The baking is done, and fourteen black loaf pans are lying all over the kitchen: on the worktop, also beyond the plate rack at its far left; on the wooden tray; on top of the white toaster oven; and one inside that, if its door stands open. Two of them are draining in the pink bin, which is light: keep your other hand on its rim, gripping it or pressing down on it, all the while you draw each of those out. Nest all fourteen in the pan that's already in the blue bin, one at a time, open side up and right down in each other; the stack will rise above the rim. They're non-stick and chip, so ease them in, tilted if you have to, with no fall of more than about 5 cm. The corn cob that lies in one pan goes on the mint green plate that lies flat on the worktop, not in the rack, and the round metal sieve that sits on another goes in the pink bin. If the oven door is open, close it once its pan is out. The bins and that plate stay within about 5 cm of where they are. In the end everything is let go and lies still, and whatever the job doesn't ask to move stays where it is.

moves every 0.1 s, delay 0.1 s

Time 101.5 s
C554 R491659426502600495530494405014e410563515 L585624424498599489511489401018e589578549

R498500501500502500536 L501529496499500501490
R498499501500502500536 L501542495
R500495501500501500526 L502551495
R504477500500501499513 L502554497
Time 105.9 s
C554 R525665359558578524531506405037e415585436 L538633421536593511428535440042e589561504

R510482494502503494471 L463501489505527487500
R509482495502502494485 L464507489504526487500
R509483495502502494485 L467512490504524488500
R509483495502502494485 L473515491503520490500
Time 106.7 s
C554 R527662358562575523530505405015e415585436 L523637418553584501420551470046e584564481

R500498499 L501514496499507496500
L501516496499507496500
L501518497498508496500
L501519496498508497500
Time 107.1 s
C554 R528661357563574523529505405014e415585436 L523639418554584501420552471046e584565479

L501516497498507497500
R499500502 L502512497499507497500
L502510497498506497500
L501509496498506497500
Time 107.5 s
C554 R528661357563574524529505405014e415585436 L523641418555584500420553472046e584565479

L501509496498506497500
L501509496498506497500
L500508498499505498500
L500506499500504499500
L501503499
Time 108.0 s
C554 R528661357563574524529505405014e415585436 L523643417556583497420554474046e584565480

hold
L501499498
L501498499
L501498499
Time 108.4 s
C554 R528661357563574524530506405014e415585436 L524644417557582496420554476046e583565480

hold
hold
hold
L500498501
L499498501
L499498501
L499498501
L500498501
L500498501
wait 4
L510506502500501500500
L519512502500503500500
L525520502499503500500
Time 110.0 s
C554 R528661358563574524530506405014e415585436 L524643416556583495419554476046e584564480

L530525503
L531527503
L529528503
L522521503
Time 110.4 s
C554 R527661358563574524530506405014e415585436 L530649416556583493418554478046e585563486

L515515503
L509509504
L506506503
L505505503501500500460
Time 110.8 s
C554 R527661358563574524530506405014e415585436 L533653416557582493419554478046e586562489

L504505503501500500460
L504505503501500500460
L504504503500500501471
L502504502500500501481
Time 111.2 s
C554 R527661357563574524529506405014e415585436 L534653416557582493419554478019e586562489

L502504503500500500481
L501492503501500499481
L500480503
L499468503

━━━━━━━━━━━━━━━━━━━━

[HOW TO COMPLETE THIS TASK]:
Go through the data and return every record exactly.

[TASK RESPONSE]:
The baking is done, and fourteen black loaf pans are lying all over the kitchen: on the worktop, also beyond the plate rack at its far left; on the wooden tray; on top of the white toaster oven; and one inside that, if its door stands open. Two of them are draining in the pink bin, which is light: keep your other hand on its rim, gripping it or pressing down on it, all the while you draw each of those out. Nest all fourteen in the pan that's already in the blue bin, one at a time, open side up and right down in each other; the stack will rise above the rim. They're non-stick and chip, so ease them in, tilted if you have to, with no fall of more than about 5 cm. The corn cob that lies in one pan goes on the mint green plate that lies flat on the worktop, not in the rack, and the round metal sieve that sits on another goes in the pink bin. If the oven door is open, close it once its pan is out. The bins and that plate stay within about 5 cm of where they are. In the end everything is let go and lies still, and whatever the job doesn't ask to move stays where it is.

moves every 0.1 s, delay 0.1 s

Time 101.5 s
C554 R491659426502600495530494405014e410563515 L585624424498599489511489401018e589578549

R498500501500502500536 L501529496499500501490
R498499501500502500536 L501542495
R500495501500501500526 L502551495
R504477500500501499513 L502554497
Time 105.9 s
C554 R525665359558578524531506405037e415585436 L538633421536593511428535440042e589561504

R510482494502503494471 L463501489505527487500
R509482495502502494485 L464507489504526487500
R509483495502502494485 L467512490504524488500
R509483495502502494485 L473515491503520490500
Time 106.7 s
C554 R527662358562575523530505405015e415585436 L523637418553584501420551470046e584564481

R500498499 L501514496499507496500
L501516496499507496500
L501518497498508496500
L501519496498508497500
Time 107.1 s
C554 R528661357563574523529505405014e415585436 L523639418554584501420552471046e584565479

L501516497498507497500
R499500502 L502512497499507497500
L502510497498506497500
L501509496498506497500
Time 107.5 s
C554 R528661357563574524529505405014e415585436 L523641418555584500420553472046e584565479

L501509496498506497500
L501509496498506497500
L500508498499505498500
L500506499500504499500
L501503499
Time 108.0 s
C554 R528661357563574524529505405014e415585436 L523643417556583497420554474046e584565480

hold
L501499498
L501498499
L501498499
Time 108.4 s
C554 R528661357563574524530506405014e415585436 L524644417557582496420554476046e583565480

hold
hold
hold
L500498501
L499498501
L499498501
L499498501
L500498501
L500498501
wait 4
L510506502500501500500
L519512502500503500500
L525520502499503500500
Time 110.0 s
C554 R528661358563574524530506405014e415585436 L524643416556583495419554476046e584564480

L530525503
L531527503
L529528503
L522521503
Time 110.4 s
C554 R527661358563574524530506405014e415585436 L530649416556583493418554478046e585563486

L515515503
L509509504
L506506503
L505505503501500500460
Time 110.8 s
C554 R527661358563574524530506405014e415585436 L533653416557582493419554478046e586562489

L504505503501500500460
L504505503501500500460
L504504503500500501471
L502504502500500501481
Time 111.2 s
C554 R527661357563574524529506405014e415585436 L534653416557582493419554478019e586562489

L502504503500500500481
L501492503501500499481
L500480503
L499468503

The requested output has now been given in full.